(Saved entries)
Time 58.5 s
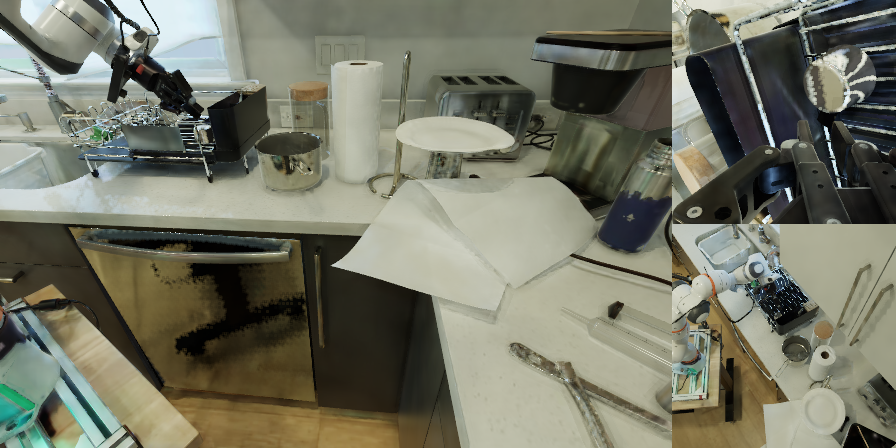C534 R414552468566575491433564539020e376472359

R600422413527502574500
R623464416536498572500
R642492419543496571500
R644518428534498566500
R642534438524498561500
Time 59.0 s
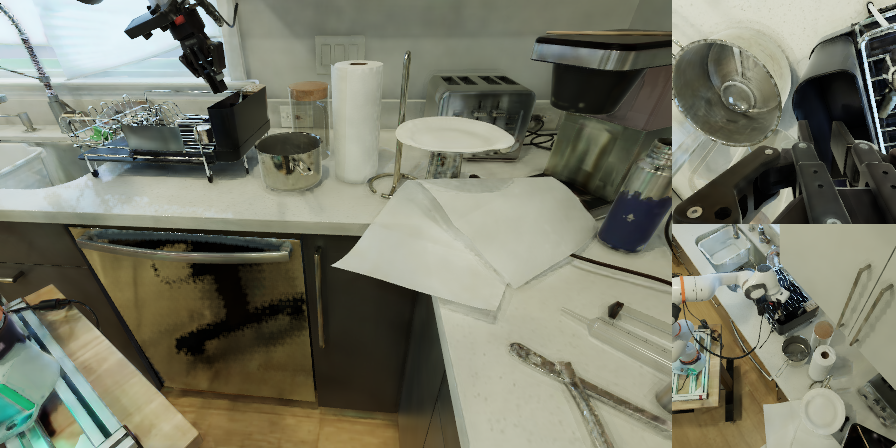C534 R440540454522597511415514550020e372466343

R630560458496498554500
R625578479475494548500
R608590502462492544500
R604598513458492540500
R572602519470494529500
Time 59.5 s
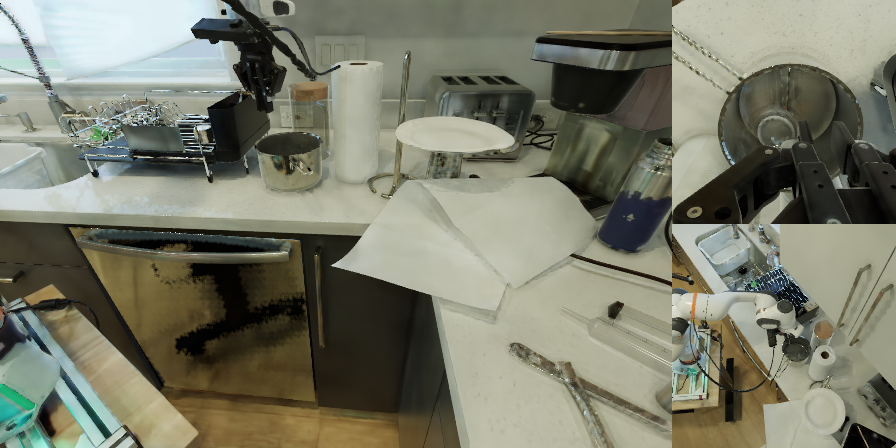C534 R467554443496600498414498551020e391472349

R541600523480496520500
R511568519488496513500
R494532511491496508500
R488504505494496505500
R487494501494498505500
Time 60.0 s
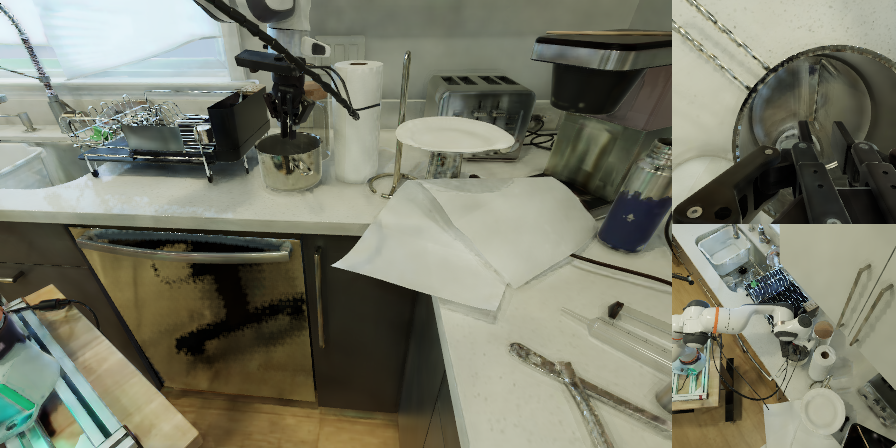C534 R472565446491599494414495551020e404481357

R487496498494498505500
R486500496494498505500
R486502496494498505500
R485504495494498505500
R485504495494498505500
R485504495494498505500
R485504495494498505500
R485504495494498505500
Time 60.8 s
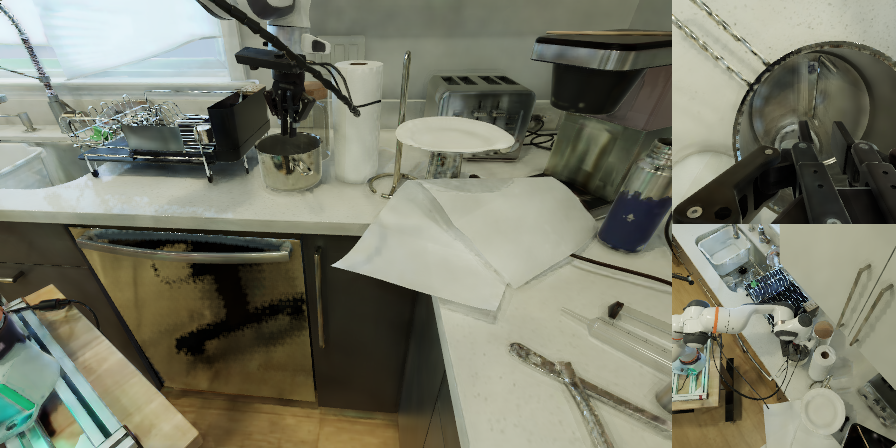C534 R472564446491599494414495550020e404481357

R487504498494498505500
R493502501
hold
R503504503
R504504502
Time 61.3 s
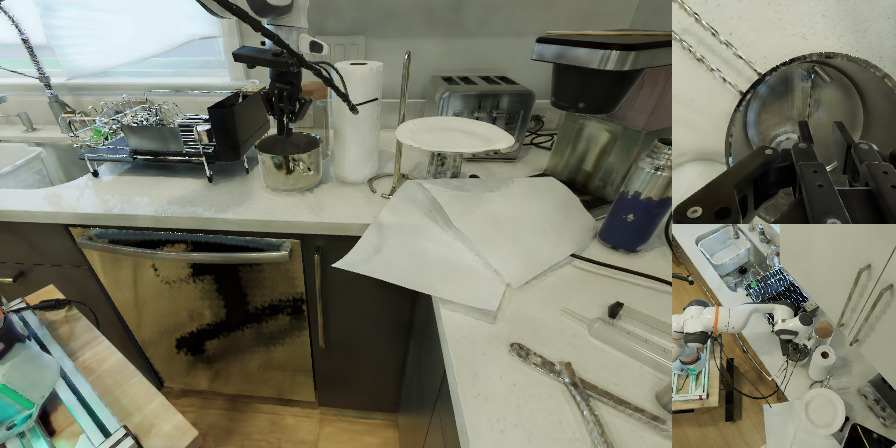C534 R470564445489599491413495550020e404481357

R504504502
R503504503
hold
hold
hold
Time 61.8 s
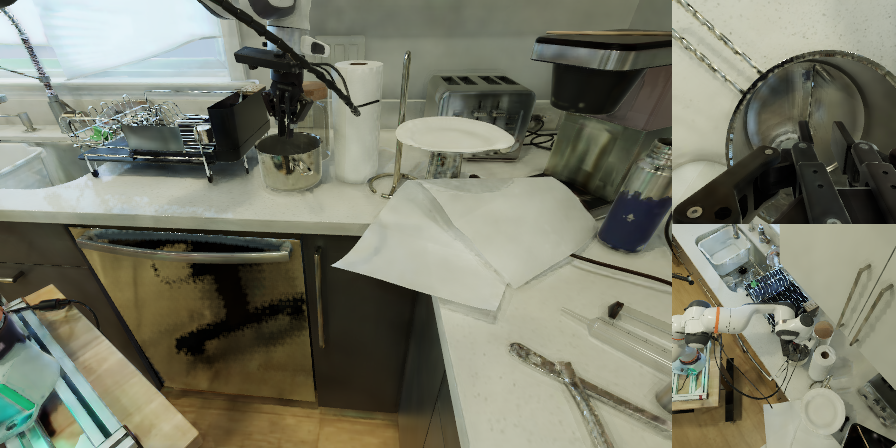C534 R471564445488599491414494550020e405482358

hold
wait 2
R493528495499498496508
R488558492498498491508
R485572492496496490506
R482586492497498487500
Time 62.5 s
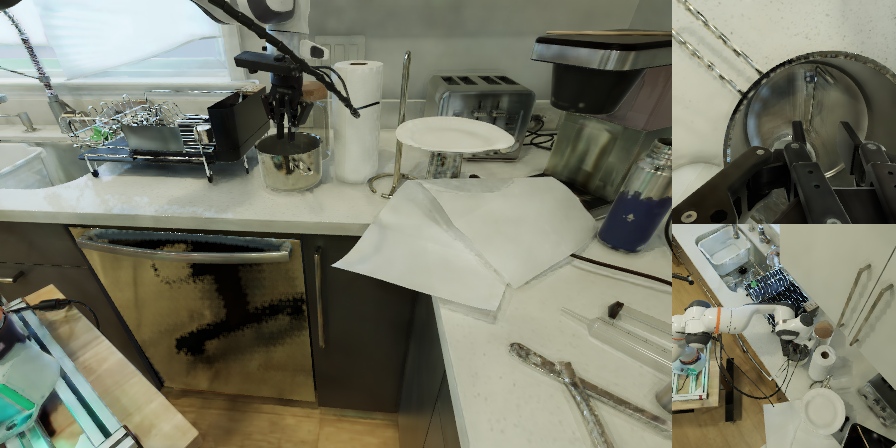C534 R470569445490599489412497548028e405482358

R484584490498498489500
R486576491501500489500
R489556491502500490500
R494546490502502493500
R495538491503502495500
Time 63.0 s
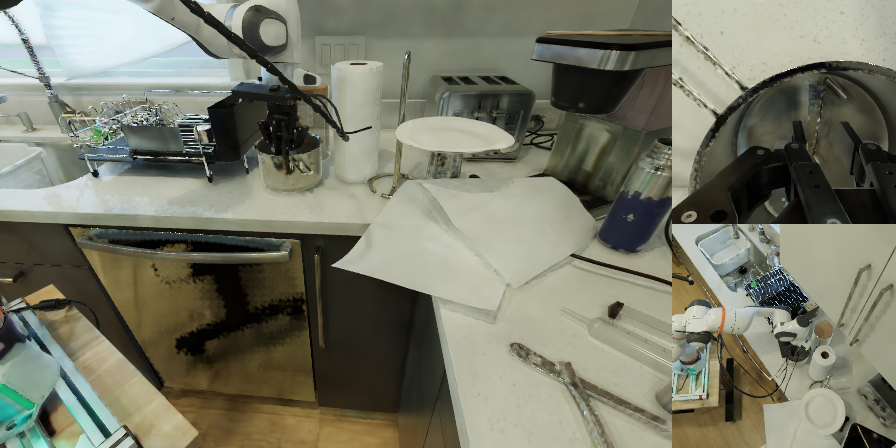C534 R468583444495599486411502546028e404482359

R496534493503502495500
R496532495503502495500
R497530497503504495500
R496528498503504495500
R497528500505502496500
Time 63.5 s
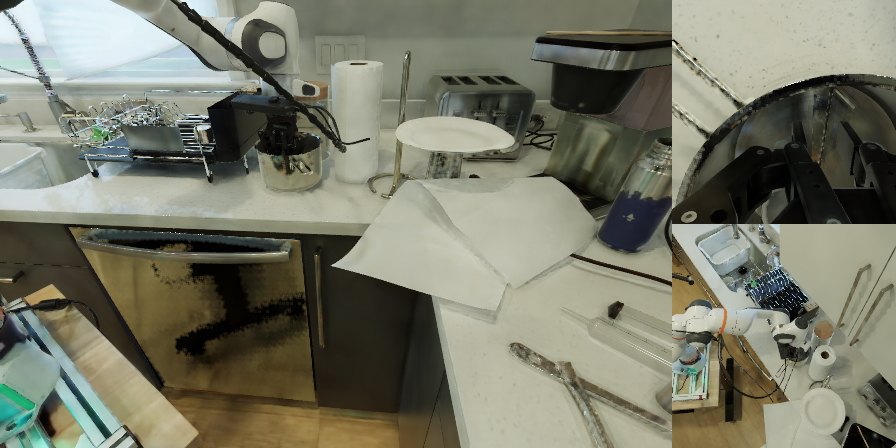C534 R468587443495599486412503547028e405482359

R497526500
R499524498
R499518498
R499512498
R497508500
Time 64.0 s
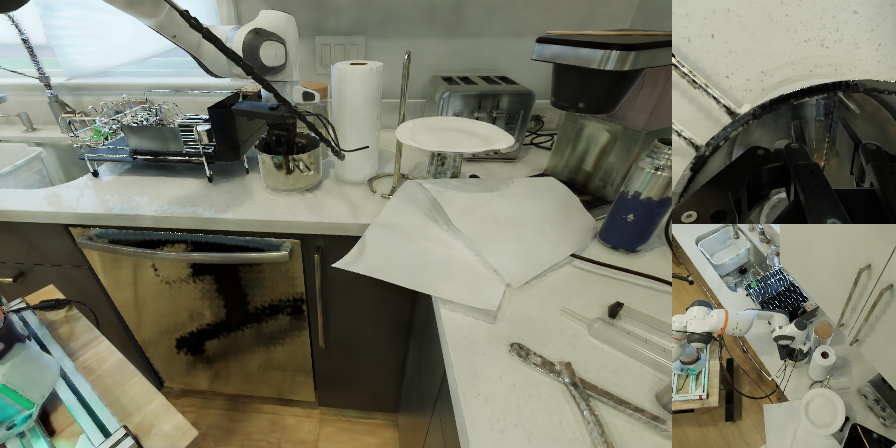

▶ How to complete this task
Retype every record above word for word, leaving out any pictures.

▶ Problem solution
Time 58.5 s
C534 R414552468566575491433564539020e376472359

R600422413527502574500
R623464416536498572500
R642492419543496571500
R644518428534498566500
R642534438524498561500
Time 59.0 s
C534 R440540454522597511415514550020e372466343

R630560458496498554500
R625578479475494548500
R608590502462492544500
R604598513458492540500
R572602519470494529500
Time 59.5 s
C534 R467554443496600498414498551020e391472349

R541600523480496520500
R511568519488496513500
R494532511491496508500
R488504505494496505500
R487494501494498505500
Time 60.0 s
C534 R472565446491599494414495551020e404481357

R487496498494498505500
R486500496494498505500
R486502496494498505500
R485504495494498505500
R485504495494498505500
R485504495494498505500
R485504495494498505500
R485504495494498505500
Time 60.8 s
C534 R472564446491599494414495550020e404481357

R487504498494498505500
R493502501
hold
R503504503
R504504502
Time 61.3 s
C534 R470564445489599491413495550020e404481357

R504504502
R503504503
hold
hold
hold
Time 61.8 s
C534 R471564445488599491414494550020e405482358

hold
wait 2
R493528495499498496508
R488558492498498491508
R485572492496496490506
R482586492497498487500
Time 62.5 s
C534 R470569445490599489412497548028e405482358

R484584490498498489500
R486576491501500489500
R489556491502500490500
R494546490502502493500
R495538491503502495500
Time 63.0 s
C534 R468583444495599486411502546028e404482359

R496534493503502495500
R496532495503502495500
R497530497503504495500
R496528498503504495500
R497528500505502496500
Time 63.5 s
C534 R468587443495599486412503547028e405482359

R497526500
R499524498
R499518498
R499512498
R497508500
Time 64.0 s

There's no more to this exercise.